A dataset containing labeled images of flowers will be used to re-train the network. Follow these steps to download and preprocess the 218 MB flowers dataset:

$ export FLOWERS_DIR=/data/flowers # Change this to your prefered data location
$ mkdir -p $FLOWERS_DIR/data
$ bazel build inception/download_and_preprocess_flowers
$ bazel-bin/inception/download_and_preprocess_flowers $FLOWERS_DIR/data
# Ignore error ".../build_image_data: No such file or directory"
$ python inception/data/build_image_data.py --train_directory=$FLOWERS_DIR/data/raw-data/train/ --validation_directory=$FLOWERS_DIR/data/raw-data/validation/ --output_directory=$FLOWERS_DIR/data --labels_file=$FLOWERS_DIR/data/raw-data/labels.txt
Finished writing all 500 images in data set.
Finished writing all 3170 images in data set.
$ cd -

This will download the 218 MB flowers image dataset and then preprocess it into training and validation sets. The re-training procedure can then be executed using these steps (note that the additional commands are to avoid a dependency on the Bazel build system):

$ mkdir -p $FLOWERS_DIR/train
$ bazel build inception/flowers_train
$ bazel-bin/inception/flowers_train --train_dir=$FLOWERS_DIR/train --data_dir=$FLOWERS_DIR/data --pretrained_model_checkpoint_path=$INCEPTION_DIR/inception-v3/model.ckpt-157585 --fine_tune=True --initial_learning_rate=0.001 -input_queue_memory_factor=1 --max_steps=500 --num_gpus 1 --batch_size=64
step 450, loss = 1.21 (21.7 examples/sec; 2.951 sec/batch)
step 460, loss = 1.19 (21.6 examples/sec; 2.964 sec/batch)
step 470, loss = 1.07 (21.8 examples/sec; 2.931 sec/batch)
step 480, loss = 1.11 (21.7 examples/sec; 2.950 sec/batch)
step 490, loss = 1.24 (21.7 examples/sec; 2.956 sec/batch)
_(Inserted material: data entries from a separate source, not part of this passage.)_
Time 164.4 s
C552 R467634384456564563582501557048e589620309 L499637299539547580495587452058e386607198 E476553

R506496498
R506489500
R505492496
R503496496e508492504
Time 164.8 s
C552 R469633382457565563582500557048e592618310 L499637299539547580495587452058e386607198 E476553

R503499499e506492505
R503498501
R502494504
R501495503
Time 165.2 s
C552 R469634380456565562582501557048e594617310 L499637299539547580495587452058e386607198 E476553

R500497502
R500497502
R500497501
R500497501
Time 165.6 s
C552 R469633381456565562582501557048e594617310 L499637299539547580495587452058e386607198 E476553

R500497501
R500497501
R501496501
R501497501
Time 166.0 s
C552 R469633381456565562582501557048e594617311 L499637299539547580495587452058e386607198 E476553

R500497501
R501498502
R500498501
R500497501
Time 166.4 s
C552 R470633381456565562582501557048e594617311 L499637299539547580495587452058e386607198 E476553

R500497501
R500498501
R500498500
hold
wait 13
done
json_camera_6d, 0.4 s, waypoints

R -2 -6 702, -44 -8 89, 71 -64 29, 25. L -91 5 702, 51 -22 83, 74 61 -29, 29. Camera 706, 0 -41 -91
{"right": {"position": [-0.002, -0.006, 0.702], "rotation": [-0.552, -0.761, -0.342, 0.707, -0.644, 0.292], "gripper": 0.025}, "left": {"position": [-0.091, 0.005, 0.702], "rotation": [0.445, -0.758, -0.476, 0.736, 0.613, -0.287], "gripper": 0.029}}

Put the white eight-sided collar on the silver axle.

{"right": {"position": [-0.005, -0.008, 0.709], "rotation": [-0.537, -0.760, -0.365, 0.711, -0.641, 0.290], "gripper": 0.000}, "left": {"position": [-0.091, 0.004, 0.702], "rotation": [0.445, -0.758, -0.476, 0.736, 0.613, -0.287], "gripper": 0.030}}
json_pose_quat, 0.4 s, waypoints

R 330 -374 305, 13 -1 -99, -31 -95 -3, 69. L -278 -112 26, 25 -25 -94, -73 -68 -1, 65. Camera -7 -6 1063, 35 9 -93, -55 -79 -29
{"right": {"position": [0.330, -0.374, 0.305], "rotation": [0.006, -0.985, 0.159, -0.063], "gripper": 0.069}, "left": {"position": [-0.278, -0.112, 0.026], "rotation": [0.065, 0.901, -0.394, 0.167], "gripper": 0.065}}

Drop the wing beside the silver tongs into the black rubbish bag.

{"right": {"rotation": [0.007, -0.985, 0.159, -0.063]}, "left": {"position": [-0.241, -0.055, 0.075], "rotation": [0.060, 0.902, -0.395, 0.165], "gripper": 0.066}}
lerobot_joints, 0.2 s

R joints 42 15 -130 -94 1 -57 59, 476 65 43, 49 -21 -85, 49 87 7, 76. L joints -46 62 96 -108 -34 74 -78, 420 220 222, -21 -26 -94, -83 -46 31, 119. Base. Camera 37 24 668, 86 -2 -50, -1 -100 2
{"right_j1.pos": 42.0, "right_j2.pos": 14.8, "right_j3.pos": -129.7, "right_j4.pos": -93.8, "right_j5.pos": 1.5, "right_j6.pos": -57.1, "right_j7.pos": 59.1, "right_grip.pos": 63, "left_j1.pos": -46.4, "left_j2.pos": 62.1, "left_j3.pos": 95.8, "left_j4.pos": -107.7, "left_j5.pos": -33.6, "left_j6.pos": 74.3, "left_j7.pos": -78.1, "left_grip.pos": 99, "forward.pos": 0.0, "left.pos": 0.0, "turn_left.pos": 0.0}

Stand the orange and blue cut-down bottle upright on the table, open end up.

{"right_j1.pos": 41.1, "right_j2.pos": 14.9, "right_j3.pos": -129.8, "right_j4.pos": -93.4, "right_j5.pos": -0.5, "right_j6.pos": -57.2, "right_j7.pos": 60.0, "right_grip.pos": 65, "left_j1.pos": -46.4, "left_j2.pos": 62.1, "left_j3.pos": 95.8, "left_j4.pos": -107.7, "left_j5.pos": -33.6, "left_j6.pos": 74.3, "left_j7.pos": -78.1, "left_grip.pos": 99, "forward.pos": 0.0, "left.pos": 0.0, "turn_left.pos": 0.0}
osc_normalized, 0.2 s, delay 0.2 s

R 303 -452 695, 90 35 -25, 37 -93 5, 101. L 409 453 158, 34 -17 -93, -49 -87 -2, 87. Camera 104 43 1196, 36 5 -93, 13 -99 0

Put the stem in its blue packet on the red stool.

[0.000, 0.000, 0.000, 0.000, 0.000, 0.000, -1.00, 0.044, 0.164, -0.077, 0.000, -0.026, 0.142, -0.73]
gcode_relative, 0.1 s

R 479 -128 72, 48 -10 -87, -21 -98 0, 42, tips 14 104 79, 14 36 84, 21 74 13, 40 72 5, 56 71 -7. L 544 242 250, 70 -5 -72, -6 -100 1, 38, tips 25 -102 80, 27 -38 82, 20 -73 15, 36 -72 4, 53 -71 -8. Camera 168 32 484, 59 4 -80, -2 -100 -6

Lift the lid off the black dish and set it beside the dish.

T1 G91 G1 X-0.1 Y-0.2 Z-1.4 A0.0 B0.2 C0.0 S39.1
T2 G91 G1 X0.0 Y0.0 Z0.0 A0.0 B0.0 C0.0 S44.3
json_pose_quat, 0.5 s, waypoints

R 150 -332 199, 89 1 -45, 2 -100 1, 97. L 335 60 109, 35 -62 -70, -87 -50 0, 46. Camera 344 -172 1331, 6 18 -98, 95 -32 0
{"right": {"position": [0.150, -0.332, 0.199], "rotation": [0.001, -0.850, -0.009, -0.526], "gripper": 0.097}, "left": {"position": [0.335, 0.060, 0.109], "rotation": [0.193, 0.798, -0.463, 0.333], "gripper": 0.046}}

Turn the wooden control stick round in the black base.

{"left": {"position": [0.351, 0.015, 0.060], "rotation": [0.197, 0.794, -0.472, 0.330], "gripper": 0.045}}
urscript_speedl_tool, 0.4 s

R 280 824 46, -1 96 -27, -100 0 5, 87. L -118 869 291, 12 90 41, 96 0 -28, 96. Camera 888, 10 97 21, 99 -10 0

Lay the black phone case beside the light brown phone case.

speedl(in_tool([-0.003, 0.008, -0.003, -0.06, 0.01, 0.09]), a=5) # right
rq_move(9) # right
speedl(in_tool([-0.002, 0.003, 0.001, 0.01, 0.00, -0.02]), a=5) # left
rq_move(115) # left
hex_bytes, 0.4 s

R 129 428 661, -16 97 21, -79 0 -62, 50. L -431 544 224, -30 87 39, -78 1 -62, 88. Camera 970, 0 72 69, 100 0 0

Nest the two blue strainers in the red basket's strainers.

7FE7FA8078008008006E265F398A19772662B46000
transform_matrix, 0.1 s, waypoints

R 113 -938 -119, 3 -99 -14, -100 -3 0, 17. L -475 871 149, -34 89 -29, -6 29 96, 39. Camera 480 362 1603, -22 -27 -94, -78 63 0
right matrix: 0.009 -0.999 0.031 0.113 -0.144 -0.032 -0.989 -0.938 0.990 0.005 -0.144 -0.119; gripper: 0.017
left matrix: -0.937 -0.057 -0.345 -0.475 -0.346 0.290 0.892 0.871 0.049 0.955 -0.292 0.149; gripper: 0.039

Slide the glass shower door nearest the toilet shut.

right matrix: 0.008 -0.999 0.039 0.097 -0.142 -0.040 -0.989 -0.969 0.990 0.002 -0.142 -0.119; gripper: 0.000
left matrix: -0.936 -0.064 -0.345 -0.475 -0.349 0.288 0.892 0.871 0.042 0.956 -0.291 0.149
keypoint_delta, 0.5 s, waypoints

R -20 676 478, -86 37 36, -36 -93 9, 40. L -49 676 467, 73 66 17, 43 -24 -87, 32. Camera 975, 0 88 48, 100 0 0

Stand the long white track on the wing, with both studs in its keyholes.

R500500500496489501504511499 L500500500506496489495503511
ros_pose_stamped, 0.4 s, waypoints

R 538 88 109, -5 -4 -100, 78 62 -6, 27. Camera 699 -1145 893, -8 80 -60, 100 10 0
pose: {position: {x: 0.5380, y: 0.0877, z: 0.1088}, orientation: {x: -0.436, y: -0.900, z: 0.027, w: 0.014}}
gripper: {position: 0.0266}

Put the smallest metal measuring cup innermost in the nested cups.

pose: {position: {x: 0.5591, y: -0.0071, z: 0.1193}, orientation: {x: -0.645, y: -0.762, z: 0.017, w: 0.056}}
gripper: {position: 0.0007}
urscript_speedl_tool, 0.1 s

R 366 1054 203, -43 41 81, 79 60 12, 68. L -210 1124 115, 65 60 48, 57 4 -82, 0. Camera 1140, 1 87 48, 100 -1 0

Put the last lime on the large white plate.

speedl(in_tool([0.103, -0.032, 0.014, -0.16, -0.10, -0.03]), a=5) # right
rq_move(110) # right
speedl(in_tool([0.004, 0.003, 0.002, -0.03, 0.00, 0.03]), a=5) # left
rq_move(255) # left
(Training can also be run on multiple GPUs by adding the --num_gpus=N option). The re-trained model can now be evaluated on the validation dataset:

$ mkdir -p $FLOWERS_DIR/eval
$ bazel build inception/flowers_eval
$ bazel-bin/inception/flowers_eval --eval_dir=$FLOWERS_DIR/eval --data_dir=$FLOWERS_DIR/data --subset=validation --num_examples=500 --checkpoint_dir=$FLOWERS_DIR/train --input_queue_memory_factor=1 --run_once
Successfully loaded model from /data/flowers/train/model.ckpt-499 at step=499.
starting evaluation on (validation).
precision @ 1 = 0.8574 recall @ 5 = 0.9980 [512 examples]

Here the top-1 (i.e., single guess) classification accuracy is 85% after retraining the model for 500 steps. The accuracy can be improved further by training for more steps. For more details on using the Inception v3 model, see the README document.